Trail Thoughts: Revision

Image this scene:

A young man sets off on a great thru-hike across the Scottish Highlands. He is standing on a worn concrete pier on the Fort William docks, awaiting the arrival of a ferry that will take him across Loch Linnhe to the start of his first Great Adventure. Anxious and excited at the same time, he relishes the salt spray on his face while imagining a future as a professional travel writer, his head swimming with story ideas and visions of travels to come. He’s not quite where he wants to be in his life just yet, but he knows he stands at the precipice of something he’s been dreaming of for the past decade: a life lived on the road, and freedom to live life on his own terms.

Cut back to the present.

In many ways, I’ve been successful in making those dreams a reality; I’ve been travelling the world for most of the past seven years, my stories have been published a few times, and I’ve seen and experienced things I never could’ve imagined back then.

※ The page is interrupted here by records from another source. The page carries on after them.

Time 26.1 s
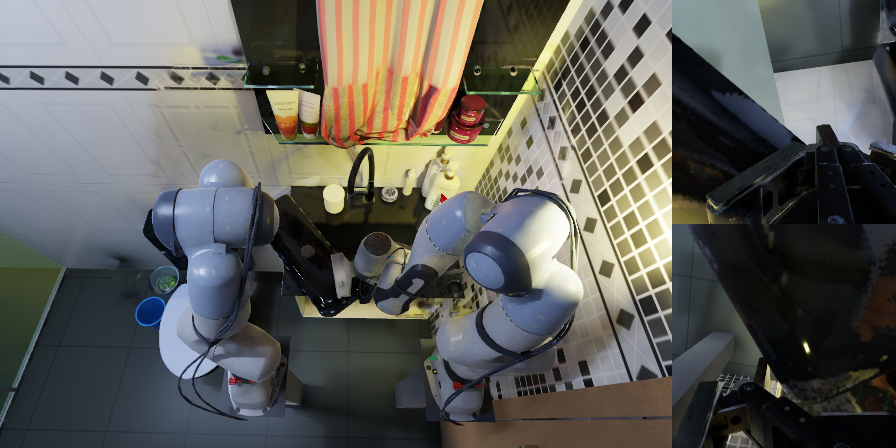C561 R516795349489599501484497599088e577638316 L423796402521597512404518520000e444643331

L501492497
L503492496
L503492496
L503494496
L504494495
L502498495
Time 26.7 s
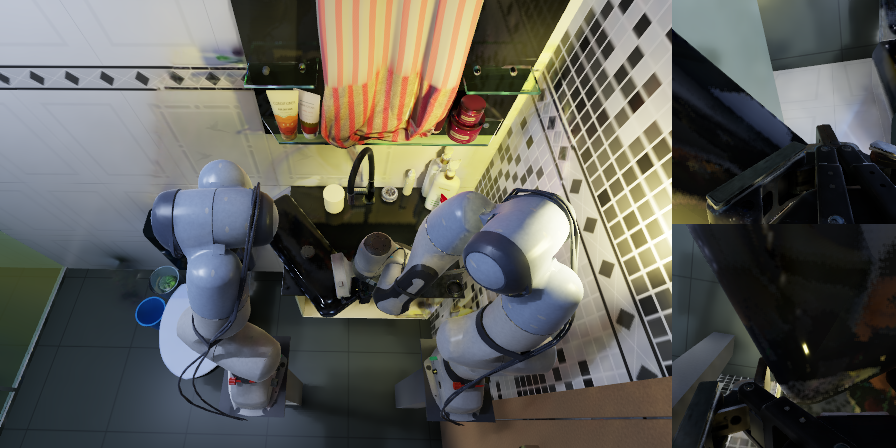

And without consciously planning it, I’m now in Fort William again, seven years later. I’m standing on a slightly more worn-out pier while staring out over Loch Linnhe. My eyes are drawn to the hills across the water, but my thoughts are with what lies beyond; images of wild glens and seaside bothies, of wild deer grazing in the heather and of grand open spaces so remote you’d have to walk two days to reach the nearest speck of civilisation. Images of struggling up those hills with a backpack, of fleeting companionship along the way, of a journey within to mirror the hardships and triumphs lived without. Images fueled by memories that are some of the best I’ve had the privilege of creating.

A Practical Guide to the Cape Wrath Trail
Ah, to be back in the Scottish hills…

I’m not going to follow in my own footsteps, though. Instead of stepping onto that tiny ferry boat, I’ll be taking a train back to Edinburgh, where I’ll be well-supplied with an internet connection and the privacy of my own room. Don’t get me wrong: I want to be on that boat, setting off on another highland adventure while getting lost in some of the most glorious wilderness the Isles have to offer. But I’ve recently come to a conclusion about my life on the road:

It’s time for a change.

My main motivation for a life on the road has always been to experience that sense of ultimate freedom. Just me, my backpack and the open road. A low-budget, low-overhead lifestyle that would allow me to have adventures and write about them while pushing my travel budget to the limit.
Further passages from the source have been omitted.